5. Those Dark Spirits have a visible Owl/Serpent theme going on. As noted for Wan Shi Tong, the spirit librarian who takes an Owl form (regular) and a Serpent form (when enraged), the Owl is the western symbol of knowledge, and the Serpent is the eastern one. The Dark Spirits mostly have serpent-like heads and owl-like facial markings - all symbolic of knowledge. So these spirits possibly represent knowledge that has been corrupted, or perverted? Knowledge out of balance?

That raises the possibility that there were originally meant to be two Avatars in a sense. The Avatar functions as more than the incarnated Spirit of the Earth (He was supposed to be so in the original series bible, but this information was deleted and never made it into the final print : perhaps the writers had second thoughts about this long ago?) - the Avatar is also the bridge between the physical and spirit worlds, natural and supernatural. Avatar Wan seems to have brawled with spirits before using his bending abilities. He says "I'll show how how I became the Avatar" - which ties in with the Lion Turtle's explanation at the end of TLA that humans once used to bend the energy within themselves rather than bend the elements. Not only is energybending the exclusive domain of the Avatar, it also seems connected with the Spirits - and it seems likely that Wan became the Earth Spirit, just as Yue became the Moon, in order to handle the imbalance between the natural and spirit worlds. There might have been a 'reciprocal' Avatar, a powerful spirit taking on human form, as to form a second bridge between the human and spirit worlds. Ironically, this would make the Avatar an 'ascended' human, as opposed to the meaning of the word, 'descent', implying a descended Spirit or God.

So what is the Avatar, actually? An ascended human or a descended god? The latter explanation never officially became Word of God - so the first possibility is indeed open.
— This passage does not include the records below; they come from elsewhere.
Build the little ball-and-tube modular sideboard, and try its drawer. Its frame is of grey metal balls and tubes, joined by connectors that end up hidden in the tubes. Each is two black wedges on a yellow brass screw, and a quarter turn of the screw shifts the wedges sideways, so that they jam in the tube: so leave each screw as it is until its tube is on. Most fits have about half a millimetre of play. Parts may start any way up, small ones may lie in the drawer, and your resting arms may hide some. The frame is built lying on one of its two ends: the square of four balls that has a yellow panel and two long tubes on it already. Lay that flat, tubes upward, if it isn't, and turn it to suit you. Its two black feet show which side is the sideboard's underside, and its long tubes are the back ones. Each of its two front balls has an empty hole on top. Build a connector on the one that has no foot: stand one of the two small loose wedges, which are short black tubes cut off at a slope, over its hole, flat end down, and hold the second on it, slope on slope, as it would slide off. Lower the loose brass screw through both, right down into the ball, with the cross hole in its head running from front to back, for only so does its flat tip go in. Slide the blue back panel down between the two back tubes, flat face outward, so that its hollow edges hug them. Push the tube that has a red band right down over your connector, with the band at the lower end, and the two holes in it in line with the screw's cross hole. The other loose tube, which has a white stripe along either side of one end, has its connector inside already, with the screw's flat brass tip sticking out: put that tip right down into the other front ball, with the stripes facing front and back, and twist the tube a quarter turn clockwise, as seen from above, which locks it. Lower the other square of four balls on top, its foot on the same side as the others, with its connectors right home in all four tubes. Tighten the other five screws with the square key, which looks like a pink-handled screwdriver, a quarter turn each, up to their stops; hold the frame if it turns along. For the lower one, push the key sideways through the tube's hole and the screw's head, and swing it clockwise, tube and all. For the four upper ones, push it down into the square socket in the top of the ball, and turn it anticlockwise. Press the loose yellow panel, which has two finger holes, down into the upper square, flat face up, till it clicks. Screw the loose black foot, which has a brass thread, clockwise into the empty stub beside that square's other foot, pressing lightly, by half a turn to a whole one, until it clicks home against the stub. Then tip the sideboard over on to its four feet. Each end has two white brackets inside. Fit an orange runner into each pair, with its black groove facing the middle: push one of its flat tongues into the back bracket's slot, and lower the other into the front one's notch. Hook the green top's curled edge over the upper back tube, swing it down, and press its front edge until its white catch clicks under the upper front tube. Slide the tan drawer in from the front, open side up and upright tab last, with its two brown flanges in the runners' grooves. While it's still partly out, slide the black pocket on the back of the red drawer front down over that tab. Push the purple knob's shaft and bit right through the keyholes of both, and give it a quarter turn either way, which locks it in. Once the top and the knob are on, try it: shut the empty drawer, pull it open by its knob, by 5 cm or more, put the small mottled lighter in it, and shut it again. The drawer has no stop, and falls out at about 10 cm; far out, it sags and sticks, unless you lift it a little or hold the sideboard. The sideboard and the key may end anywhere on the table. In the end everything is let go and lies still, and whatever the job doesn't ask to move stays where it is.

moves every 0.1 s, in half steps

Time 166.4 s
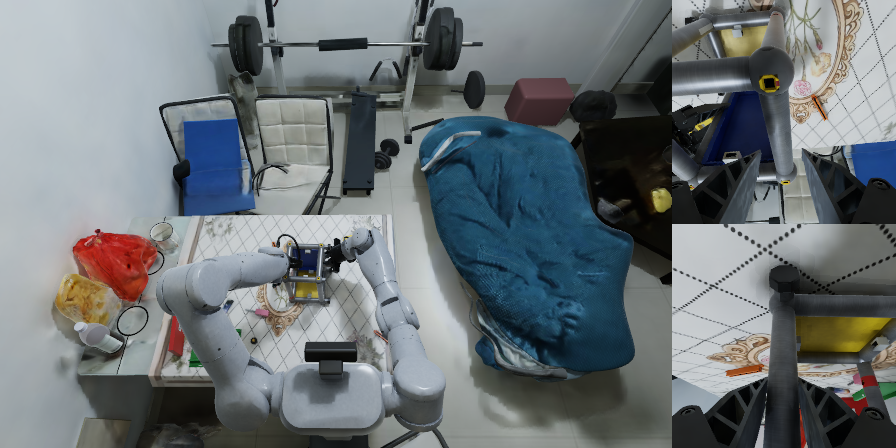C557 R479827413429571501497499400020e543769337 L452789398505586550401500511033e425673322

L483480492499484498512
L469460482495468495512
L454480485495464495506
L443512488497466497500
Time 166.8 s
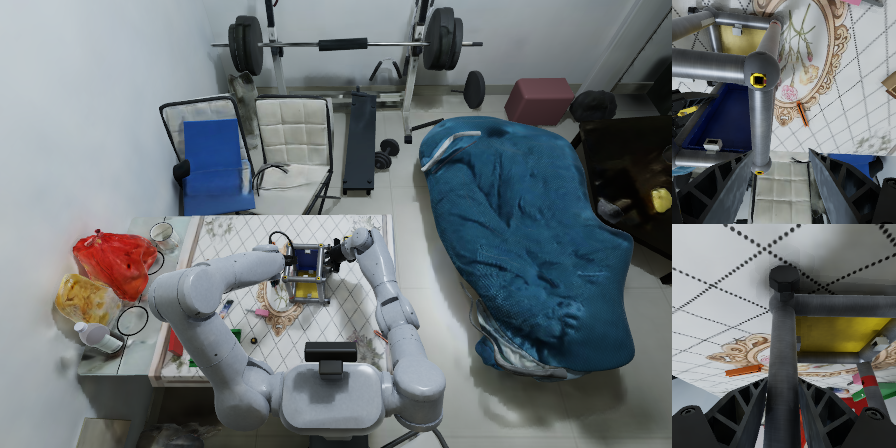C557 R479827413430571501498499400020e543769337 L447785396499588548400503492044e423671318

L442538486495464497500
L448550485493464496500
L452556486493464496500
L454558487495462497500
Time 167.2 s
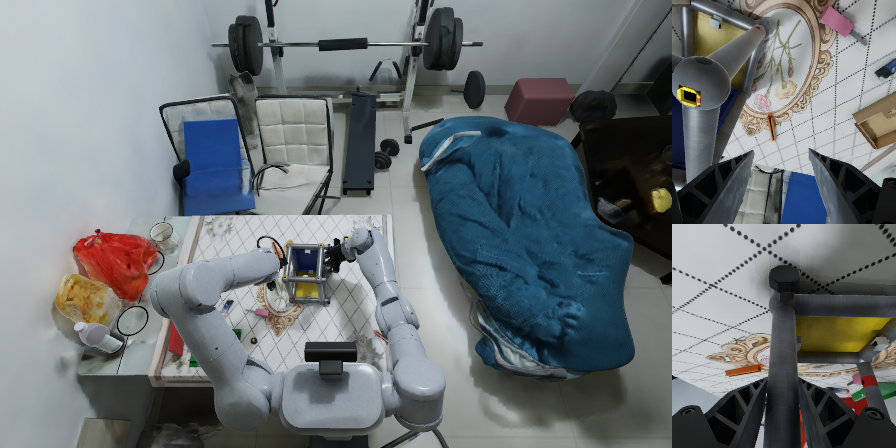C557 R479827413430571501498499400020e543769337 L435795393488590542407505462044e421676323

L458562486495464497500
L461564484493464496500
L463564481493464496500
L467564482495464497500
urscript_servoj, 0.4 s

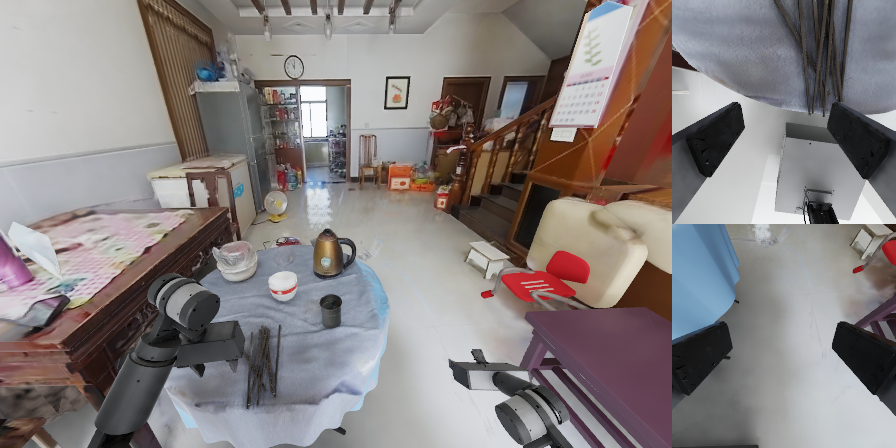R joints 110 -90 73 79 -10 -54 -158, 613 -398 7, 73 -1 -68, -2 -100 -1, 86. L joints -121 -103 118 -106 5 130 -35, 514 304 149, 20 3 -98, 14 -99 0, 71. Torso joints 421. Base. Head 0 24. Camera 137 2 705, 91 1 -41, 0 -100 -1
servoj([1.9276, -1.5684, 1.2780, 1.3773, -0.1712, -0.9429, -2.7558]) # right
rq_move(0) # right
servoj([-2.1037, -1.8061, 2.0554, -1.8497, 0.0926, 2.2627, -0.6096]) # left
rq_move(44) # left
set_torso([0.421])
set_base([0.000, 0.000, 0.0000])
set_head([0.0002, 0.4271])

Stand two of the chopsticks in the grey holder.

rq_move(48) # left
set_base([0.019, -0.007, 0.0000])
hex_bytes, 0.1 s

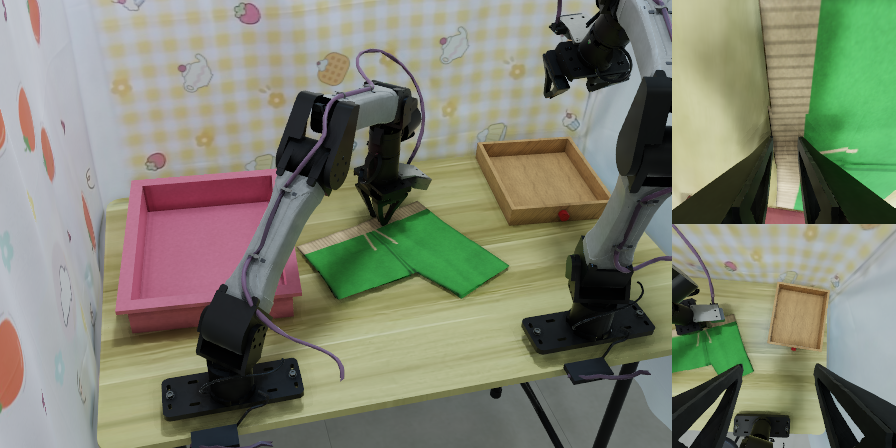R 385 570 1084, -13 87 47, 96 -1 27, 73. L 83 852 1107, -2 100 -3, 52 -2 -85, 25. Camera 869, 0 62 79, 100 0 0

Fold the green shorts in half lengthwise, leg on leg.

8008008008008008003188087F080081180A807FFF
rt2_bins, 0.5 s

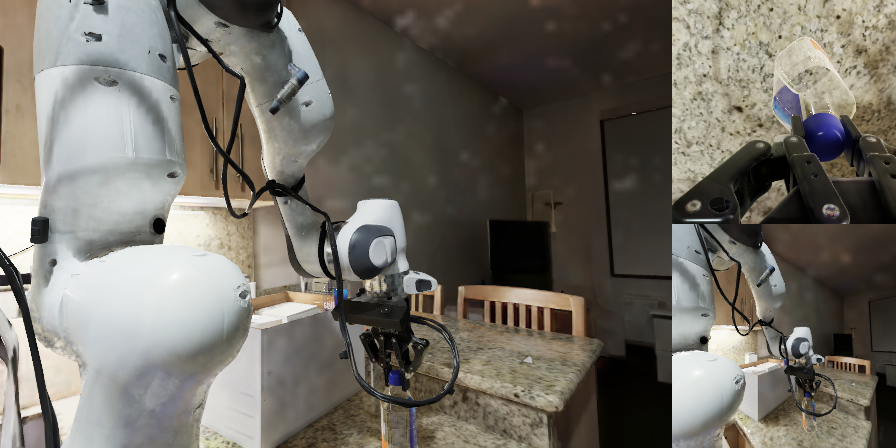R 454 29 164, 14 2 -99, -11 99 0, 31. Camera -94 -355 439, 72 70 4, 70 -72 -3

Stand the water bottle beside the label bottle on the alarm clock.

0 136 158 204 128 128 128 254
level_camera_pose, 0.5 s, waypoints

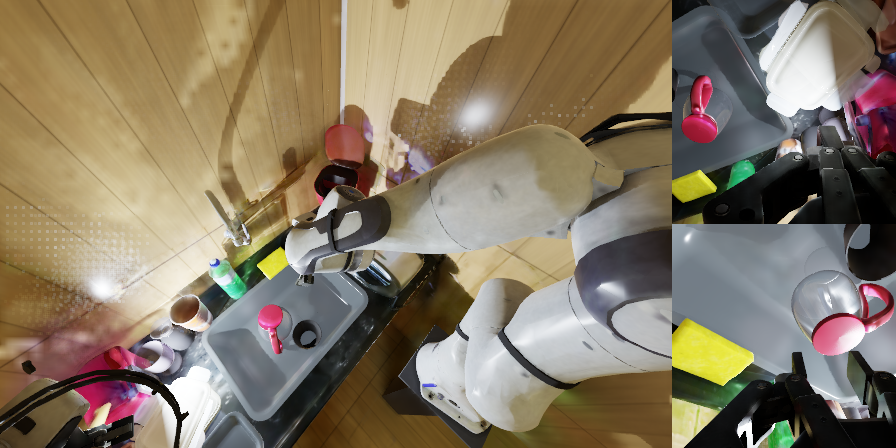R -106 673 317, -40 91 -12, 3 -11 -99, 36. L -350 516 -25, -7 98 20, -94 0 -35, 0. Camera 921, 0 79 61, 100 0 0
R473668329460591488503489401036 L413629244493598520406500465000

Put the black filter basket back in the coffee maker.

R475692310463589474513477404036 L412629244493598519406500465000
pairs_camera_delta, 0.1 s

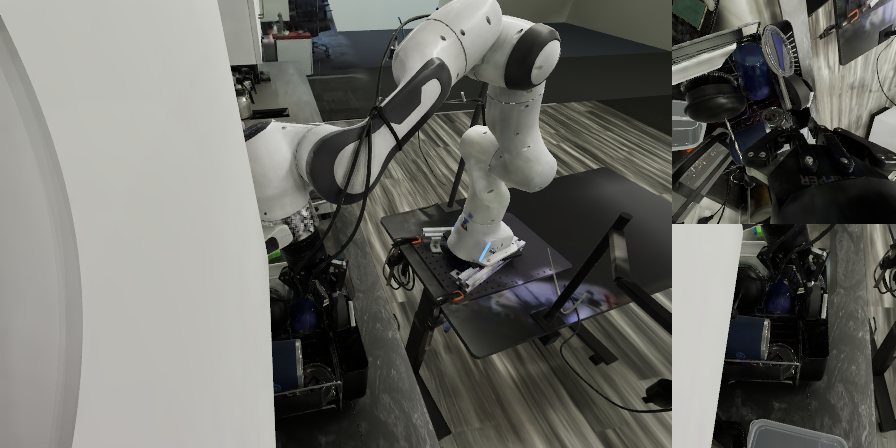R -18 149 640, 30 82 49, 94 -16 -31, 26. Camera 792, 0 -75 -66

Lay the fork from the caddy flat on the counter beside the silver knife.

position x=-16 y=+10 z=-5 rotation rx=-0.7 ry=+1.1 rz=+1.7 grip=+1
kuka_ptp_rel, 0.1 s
6. It is known that the first Avatar after Wan was a Firebender. When Korra finally goes into the Avatar state to open the Spirit Portal, the pulse that opens the Portal is one of fire (plainly). That would mean that firebending (the opposite element to water) was needed to open the Portal, which would be exceedingly odd - unless that Spirit Portal was sealed up by a Firebender in the first place and needed firebending of a specific sort to open it. It gives rise to the impression that the statue that lights up belonged to a Firebender - but then again, it might not even be an Avatar.

It's worth noting that the statue is missing its lower arms, making it look incomplete. It's also made of wood - it's probably carved out of a single tree. Its proportions seem androgynous - it's hard to tell for certain if that's a man or a woman. Why is it incomplete? Or did someone get rid of its arms?

7. Old Wan Shi Tong looks to be coming back in Owl form. His name translates into "The one who knows ten thousand things" but it might also mean "The one who knows Wan" - assuming that Wan, the first Avatar, has his name translated into Ten Thousand. Wan Shi Tong probably knows a whole lot more than we think - although that's no surprise for an all-knowing spirit librarian.